A blood curdling scream rang out. I froze. The only sound came from the dog still snoring at my footstep. In my mind, I was chanting, “God, please spare me this once. Just this once.’ But, alas, that was not to be. A few seconds after the scream, two boys stormed into my room.
“He dog-eared my book!”
“You said there is no mine-thine in this house as far as books are concerned!”
“Dog-eared! How could you?” With that a short scuffle followed.
By now the dog had also stirred, and stopped snoring.
The boys, not satisfied by my silence, took the scuffle outside. After a muffled argument, another pair of feet stomped in and declared, “I hate him! I wish he was not my brother.”
For a few seconds my blood boils, my head bursts with a million words I want to hurl out, and teeth grind. Then, I mostly get back to reading, writing, or pretending to work at something more important than saving the world. And he slinks away, still grumbling.

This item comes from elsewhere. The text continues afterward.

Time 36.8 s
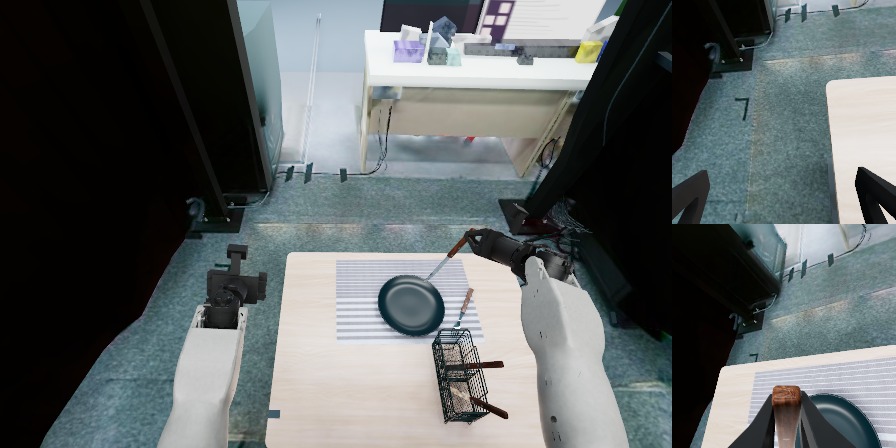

Barely half an hour later, I congratulate myself for the restraint shown, since the two of them are happily engrossed in training the five dogs to sit in a line.

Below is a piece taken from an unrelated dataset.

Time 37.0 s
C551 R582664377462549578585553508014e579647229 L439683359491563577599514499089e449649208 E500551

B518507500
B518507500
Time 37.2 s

But each day doesn’t end thus. There are days when I shed secret tears of exhaustion from playing the peacemaker. I am learning to step back, to re-invent strategies, and mostly, learning to stay calm.
There are certain ground rules that work for me most of the times, keeping the parental sanity levels in permissible limits.
Refuse to be the referee: Most fights end with the boys running to me for a resolution. Being a referee also means taking sides. Unless, the guilty party is fairly apparent, I refuse to get involved in taking sides.
This doesn’t mean that I stay silent at all times. Once you are sure that it is not a bully-victim situation (which it isn’t as far as my household is concerned), hold both of them responsible and dish out equal ‘sentence’ to both. So whenever these two come to me fighting, they both lose out on something they like – staying up late, watching television, or anything else that would get them to ponder over the wisdom in escalating the fight.
Acknowledge emotions: Anger and jealousy are as much a part of the emotional spectrum as love. It is futile to ignore them, and worse to counter them with guilt. If a child is feeling a twang of jealousy for the other, acknowledge it. If one of them is angry with the other for taking his stuff, breaking something, or simply stepping in his room, accept the anger. The idea is to help them learn to deal with these emotions and not make them feel small by labelling such emotions as blasphemous.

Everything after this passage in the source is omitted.